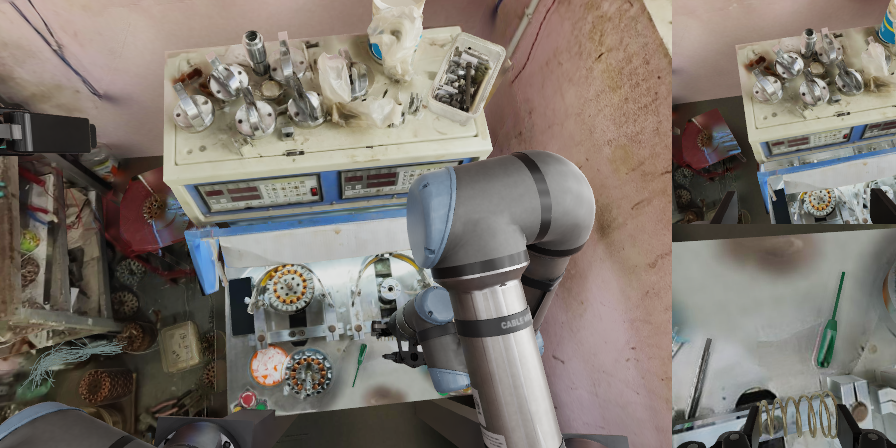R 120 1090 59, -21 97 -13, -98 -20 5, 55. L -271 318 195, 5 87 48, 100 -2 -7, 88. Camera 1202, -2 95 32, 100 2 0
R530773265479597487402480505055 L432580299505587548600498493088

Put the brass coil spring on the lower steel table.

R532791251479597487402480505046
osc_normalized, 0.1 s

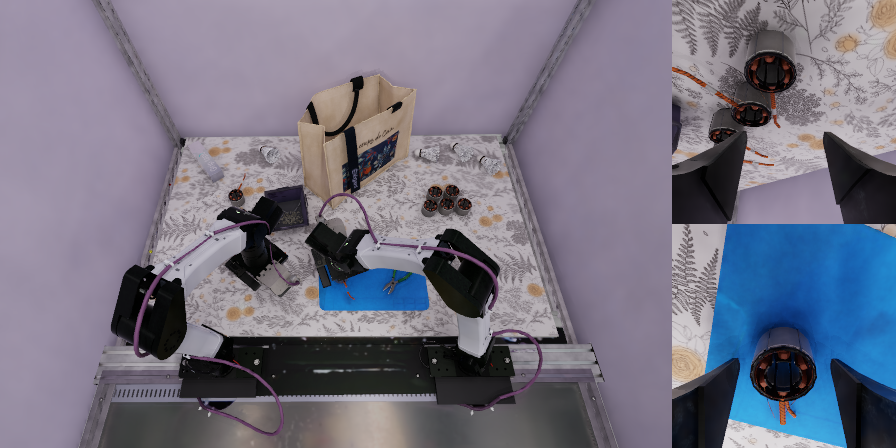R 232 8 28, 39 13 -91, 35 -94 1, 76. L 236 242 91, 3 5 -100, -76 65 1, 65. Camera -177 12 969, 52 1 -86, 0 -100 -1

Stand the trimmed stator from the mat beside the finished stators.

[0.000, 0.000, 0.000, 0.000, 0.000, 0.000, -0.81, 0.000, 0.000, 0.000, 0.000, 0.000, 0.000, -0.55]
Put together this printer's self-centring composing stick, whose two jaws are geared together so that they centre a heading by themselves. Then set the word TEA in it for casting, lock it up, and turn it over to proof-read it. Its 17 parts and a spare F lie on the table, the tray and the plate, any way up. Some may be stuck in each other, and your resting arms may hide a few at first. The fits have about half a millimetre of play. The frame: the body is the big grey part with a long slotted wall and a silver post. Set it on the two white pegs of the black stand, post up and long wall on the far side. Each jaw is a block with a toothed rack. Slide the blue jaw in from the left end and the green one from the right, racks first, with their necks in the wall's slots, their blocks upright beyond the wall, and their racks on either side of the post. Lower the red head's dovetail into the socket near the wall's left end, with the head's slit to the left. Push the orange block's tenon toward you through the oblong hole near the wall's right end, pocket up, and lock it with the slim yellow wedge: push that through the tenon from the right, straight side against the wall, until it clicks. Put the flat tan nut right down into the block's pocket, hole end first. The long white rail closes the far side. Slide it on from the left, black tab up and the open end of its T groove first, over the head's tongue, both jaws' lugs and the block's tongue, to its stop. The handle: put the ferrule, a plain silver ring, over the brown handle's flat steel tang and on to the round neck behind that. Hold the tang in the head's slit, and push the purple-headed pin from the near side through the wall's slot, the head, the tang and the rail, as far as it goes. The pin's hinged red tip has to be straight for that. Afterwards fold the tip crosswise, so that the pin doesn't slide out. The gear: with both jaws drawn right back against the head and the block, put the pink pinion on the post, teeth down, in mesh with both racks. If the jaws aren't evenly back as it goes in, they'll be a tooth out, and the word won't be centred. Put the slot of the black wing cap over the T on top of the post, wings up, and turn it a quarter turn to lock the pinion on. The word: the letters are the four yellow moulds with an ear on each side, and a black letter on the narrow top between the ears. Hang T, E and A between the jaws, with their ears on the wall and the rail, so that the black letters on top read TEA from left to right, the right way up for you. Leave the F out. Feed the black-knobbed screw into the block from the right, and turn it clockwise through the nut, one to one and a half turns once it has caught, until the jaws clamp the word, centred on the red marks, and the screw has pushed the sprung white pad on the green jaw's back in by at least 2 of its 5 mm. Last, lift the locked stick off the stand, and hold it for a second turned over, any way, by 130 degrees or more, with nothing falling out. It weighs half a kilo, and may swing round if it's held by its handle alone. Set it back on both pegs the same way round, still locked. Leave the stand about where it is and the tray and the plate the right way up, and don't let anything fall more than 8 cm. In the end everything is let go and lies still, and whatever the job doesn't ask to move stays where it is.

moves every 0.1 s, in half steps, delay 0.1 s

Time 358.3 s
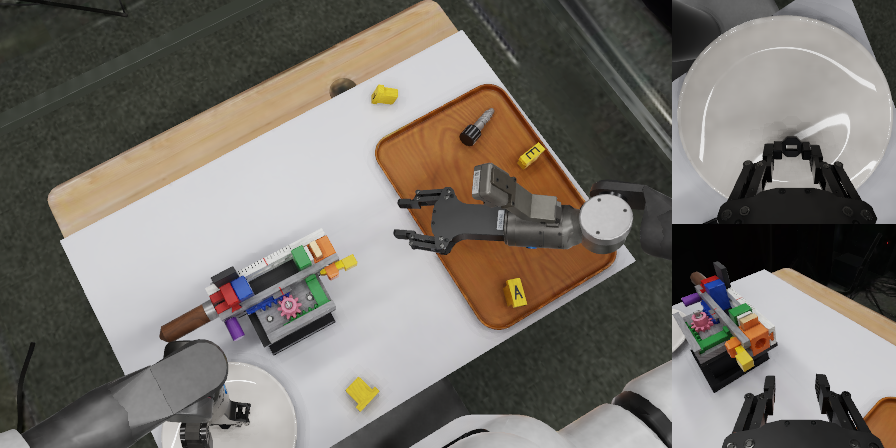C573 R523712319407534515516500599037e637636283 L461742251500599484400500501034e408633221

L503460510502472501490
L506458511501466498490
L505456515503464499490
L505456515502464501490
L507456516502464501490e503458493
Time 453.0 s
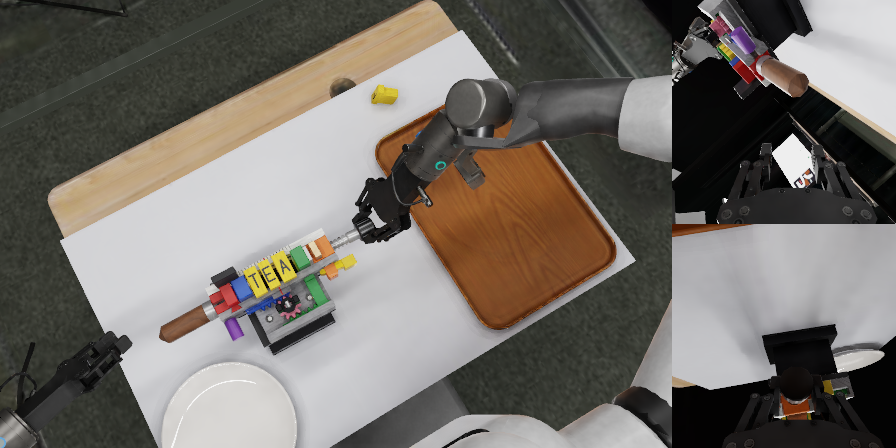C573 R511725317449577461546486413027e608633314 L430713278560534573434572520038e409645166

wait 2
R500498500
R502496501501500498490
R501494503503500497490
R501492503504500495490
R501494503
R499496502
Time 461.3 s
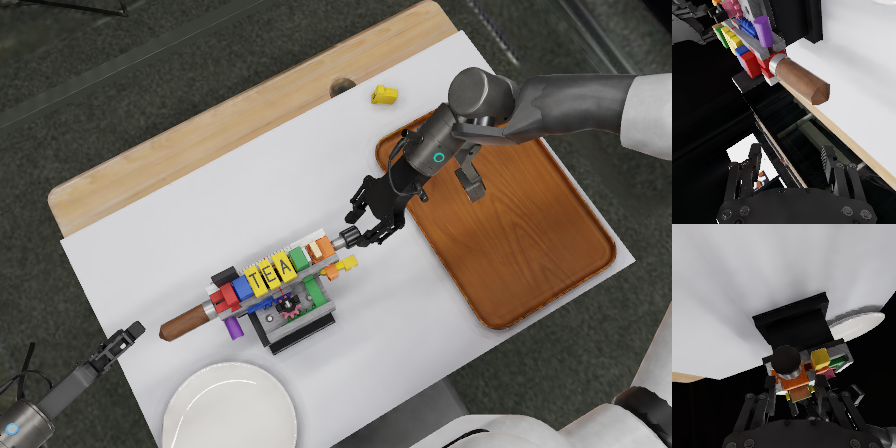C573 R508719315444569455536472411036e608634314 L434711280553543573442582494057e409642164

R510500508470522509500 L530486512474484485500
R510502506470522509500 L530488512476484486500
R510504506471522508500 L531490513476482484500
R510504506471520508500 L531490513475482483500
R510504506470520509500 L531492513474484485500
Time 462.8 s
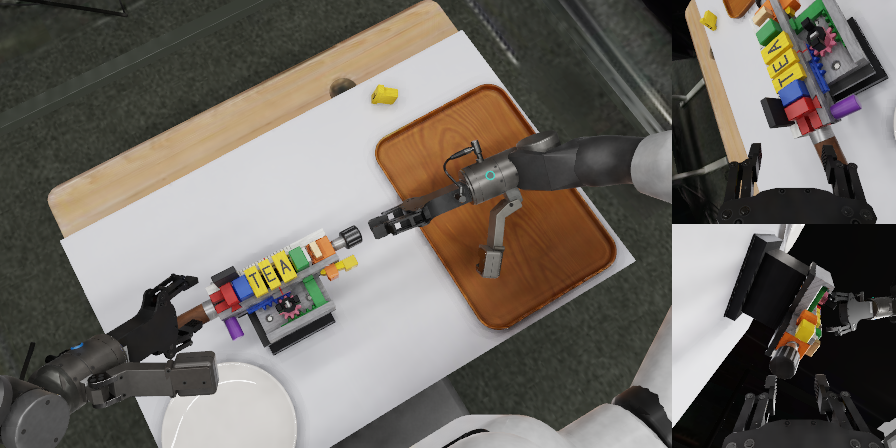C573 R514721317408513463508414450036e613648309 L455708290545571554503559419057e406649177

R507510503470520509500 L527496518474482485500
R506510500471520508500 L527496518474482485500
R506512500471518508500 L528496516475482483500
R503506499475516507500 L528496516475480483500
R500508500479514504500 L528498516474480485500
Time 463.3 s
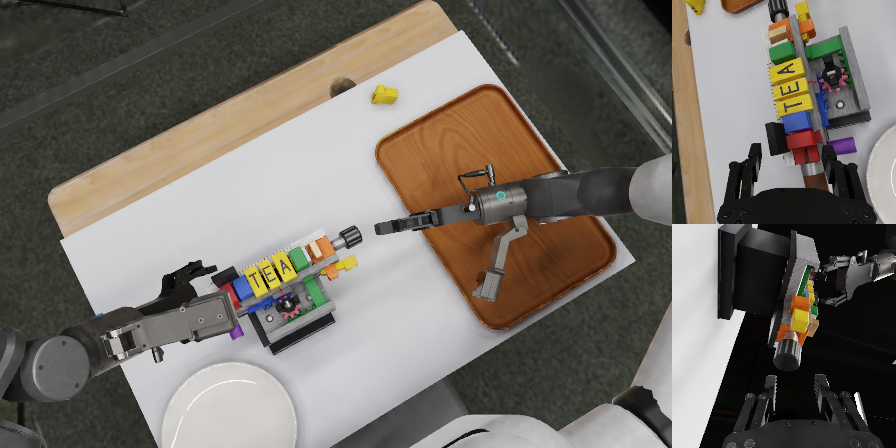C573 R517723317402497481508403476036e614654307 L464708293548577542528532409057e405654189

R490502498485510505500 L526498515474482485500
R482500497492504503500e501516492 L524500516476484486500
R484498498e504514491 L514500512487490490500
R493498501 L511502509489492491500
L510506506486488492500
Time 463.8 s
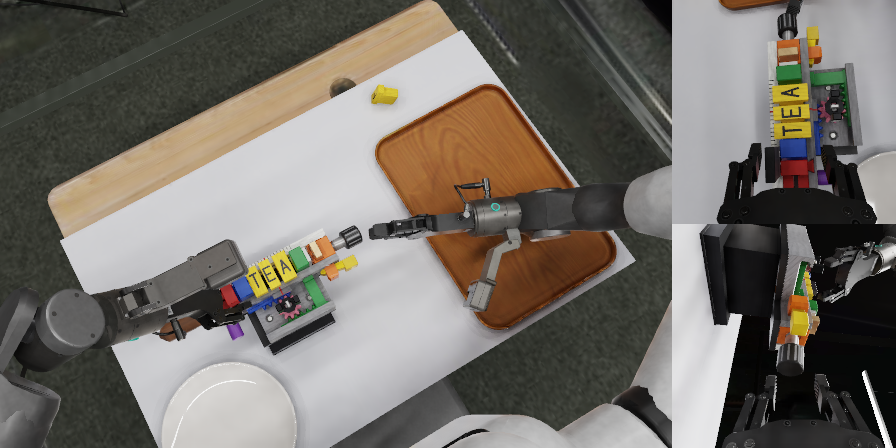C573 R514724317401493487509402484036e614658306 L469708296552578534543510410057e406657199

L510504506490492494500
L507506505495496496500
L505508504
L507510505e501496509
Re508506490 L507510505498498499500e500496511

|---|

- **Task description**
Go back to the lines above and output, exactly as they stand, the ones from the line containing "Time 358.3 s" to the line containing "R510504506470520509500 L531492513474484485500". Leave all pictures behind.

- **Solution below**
Time 358.3 s
C573 R523712319407534515516500599037e637636283 L461742251500599484400500501034e408633221

L503460510502472501490
L506458511501466498490
L505456515503464499490
L505456515502464501490
L507456516502464501490e503458493
Time 453.0 s
C573 R511725317449577461546486413027e608633314 L430713278560534573434572520038e409645166

wait 2
R500498500
R502496501501500498490
R501494503503500497490
R501492503504500495490
R501494503
R499496502
Time 461.3 s
C573 R508719315444569455536472411036e608634314 L434711280553543573442582494057e409642164

R510500508470522509500 L530486512474484485500
R510502506470522509500 L530488512476484486500
R510504506471522508500 L531490513476482484500
R510504506471520508500 L531490513475482483500
R510504506470520509500 L531492513474484485500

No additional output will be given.